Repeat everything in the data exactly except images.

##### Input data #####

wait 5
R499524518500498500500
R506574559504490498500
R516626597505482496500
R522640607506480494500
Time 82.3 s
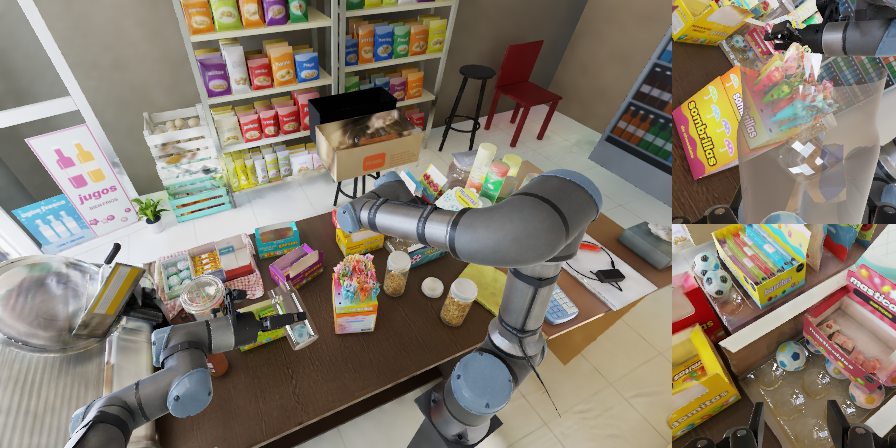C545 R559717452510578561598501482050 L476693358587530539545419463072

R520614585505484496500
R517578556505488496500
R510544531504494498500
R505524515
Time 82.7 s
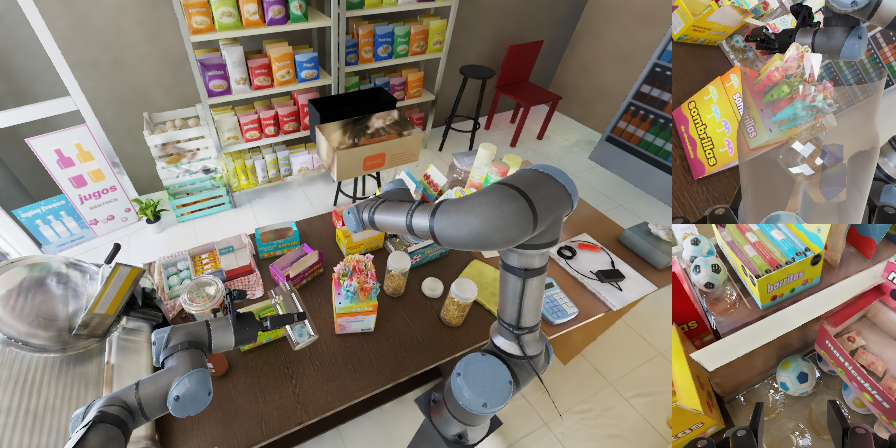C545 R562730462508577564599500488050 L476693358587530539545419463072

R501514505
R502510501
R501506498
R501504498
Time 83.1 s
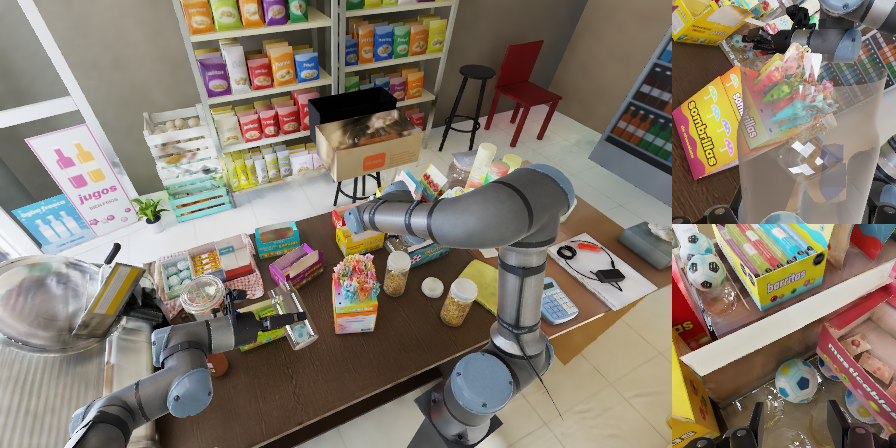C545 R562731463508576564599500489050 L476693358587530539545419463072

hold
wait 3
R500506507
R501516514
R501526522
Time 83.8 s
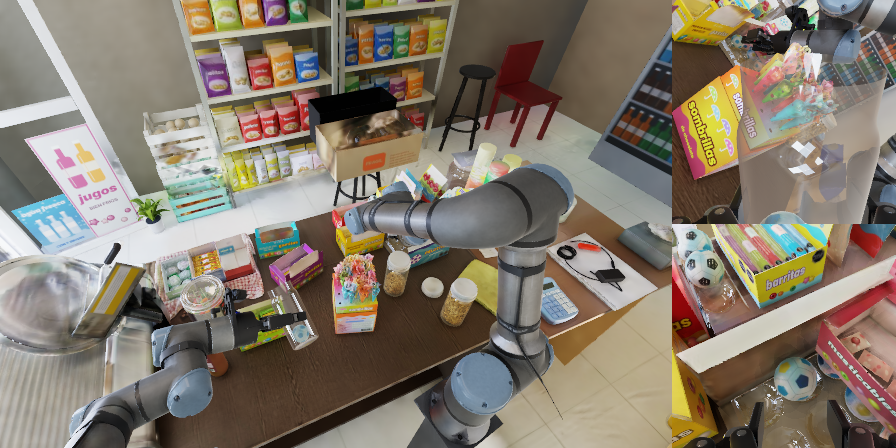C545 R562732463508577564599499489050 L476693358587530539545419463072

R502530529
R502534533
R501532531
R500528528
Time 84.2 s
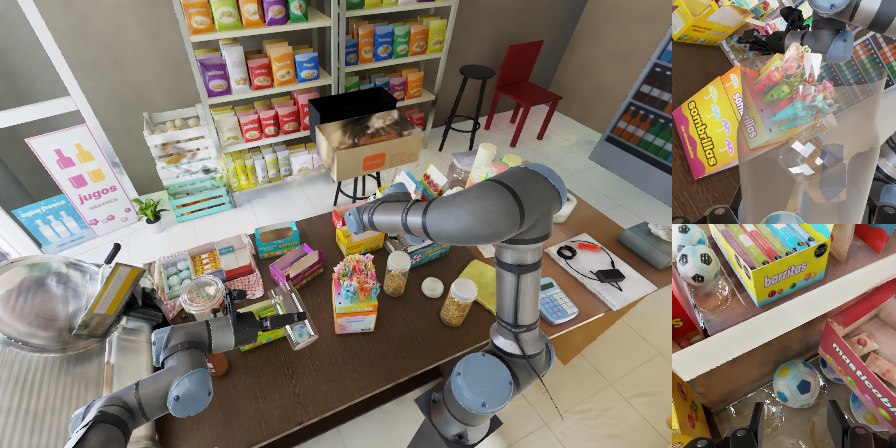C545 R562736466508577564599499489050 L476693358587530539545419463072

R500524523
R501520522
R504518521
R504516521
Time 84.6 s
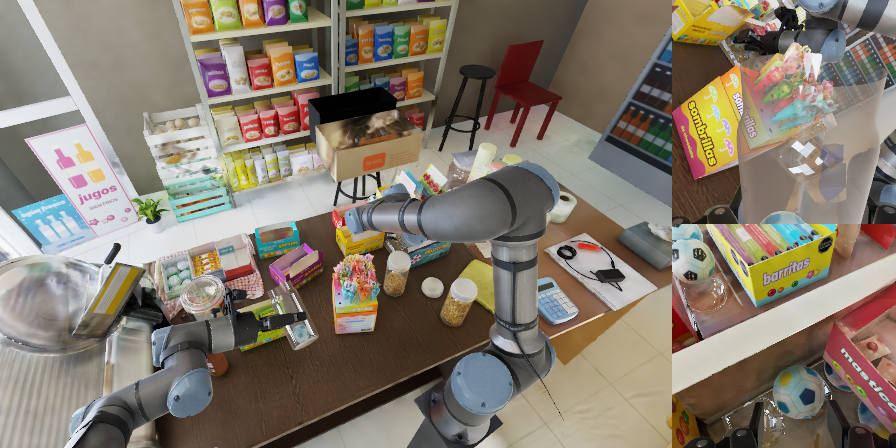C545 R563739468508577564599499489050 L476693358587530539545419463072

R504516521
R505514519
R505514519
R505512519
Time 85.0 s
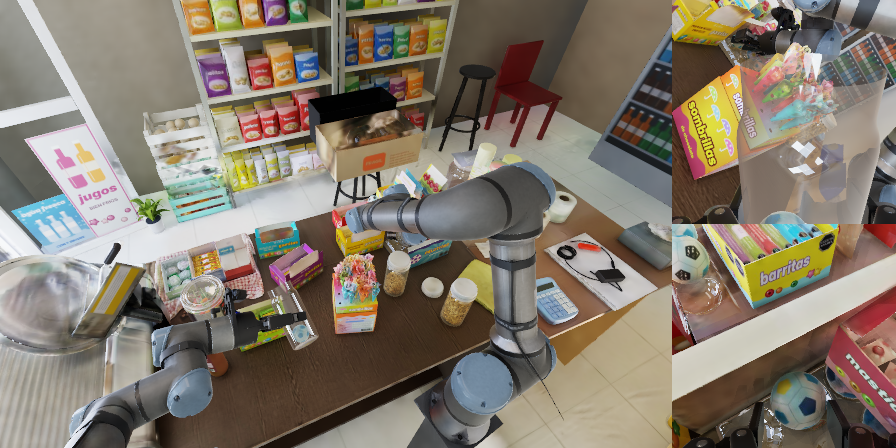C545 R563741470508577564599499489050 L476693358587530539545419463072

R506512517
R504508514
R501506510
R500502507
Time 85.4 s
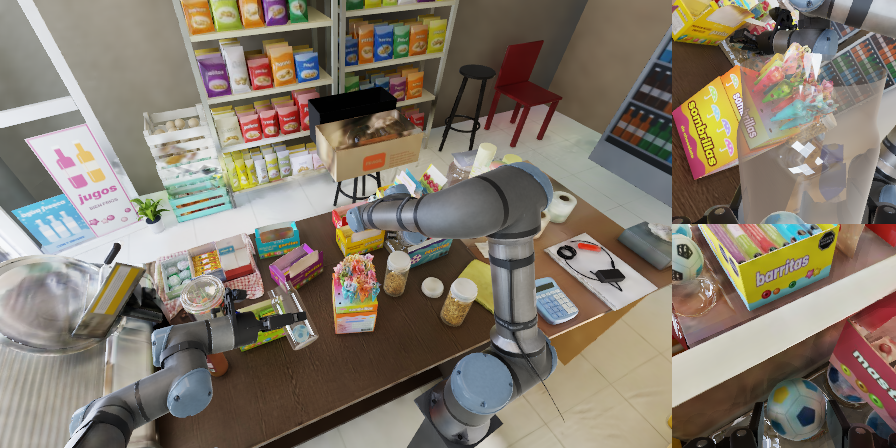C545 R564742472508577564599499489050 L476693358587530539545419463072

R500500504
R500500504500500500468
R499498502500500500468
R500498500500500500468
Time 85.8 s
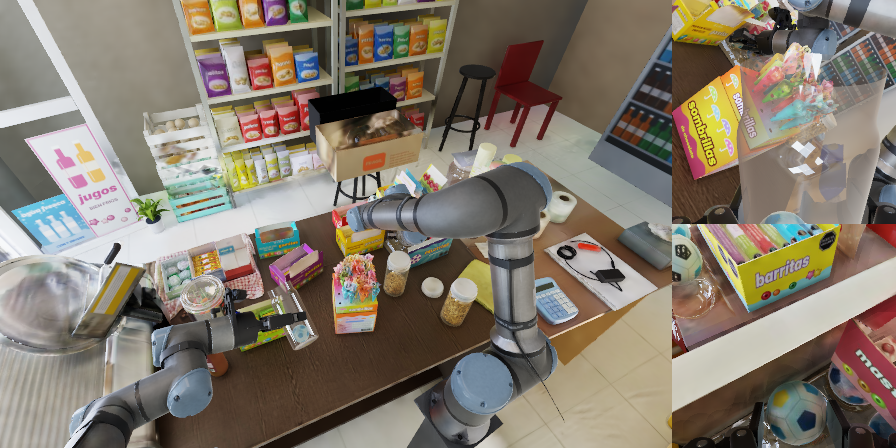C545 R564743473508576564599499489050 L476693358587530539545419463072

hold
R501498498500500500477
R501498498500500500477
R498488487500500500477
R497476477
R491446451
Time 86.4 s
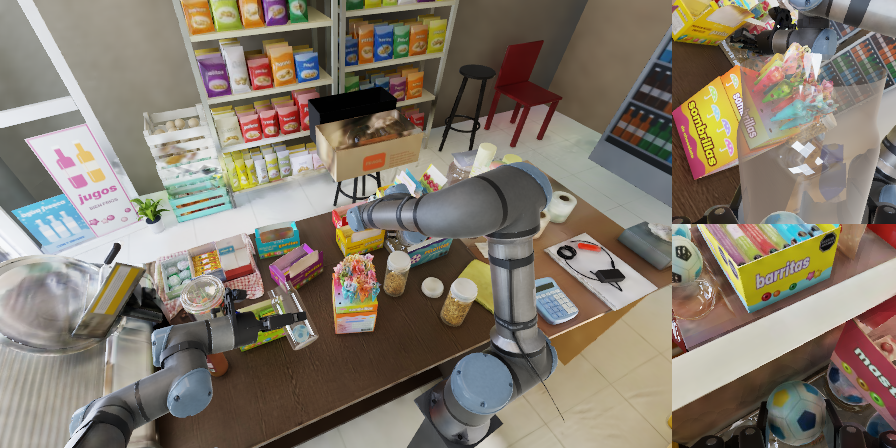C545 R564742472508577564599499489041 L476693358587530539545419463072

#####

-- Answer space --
wait 5
R499524518500498500500
R506574559504490498500
R516626597505482496500
R522640607506480494500
Time 82.3 s
C545 R559717452510578561598501482050 L476693358587530539545419463072

R520614585505484496500
R517578556505488496500
R510544531504494498500
R505524515
Time 82.7 s
C545 R562730462508577564599500488050 L476693358587530539545419463072

R501514505
R502510501
R501506498
R501504498
Time 83.1 s
C545 R562731463508576564599500489050 L476693358587530539545419463072

hold
wait 3
R500506507
R501516514
R501526522
Time 83.8 s
C545 R562732463508577564599499489050 L476693358587530539545419463072

R502530529
R502534533
R501532531
R500528528
Time 84.2 s
C545 R562736466508577564599499489050 L476693358587530539545419463072

R500524523
R501520522
R504518521
R504516521
Time 84.6 s
C545 R563739468508577564599499489050 L476693358587530539545419463072

R504516521
R505514519
R505514519
R505512519
Time 85.0 s
C545 R563741470508577564599499489050 L476693358587530539545419463072

R506512517
R504508514
R501506510
R500502507
Time 85.4 s
C545 R564742472508577564599499489050 L476693358587530539545419463072

R500500504
R500500504500500500468
R499498502500500500468
R500498500500500500468
Time 85.8 s
C545 R564743473508576564599499489050 L476693358587530539545419463072

hold
R501498498500500500477
R501498498500500500477
R498488487500500500477
R497476477
R491446451
Time 86.4 s
C545 R564742472508577564599499489041 L476693358587530539545419463072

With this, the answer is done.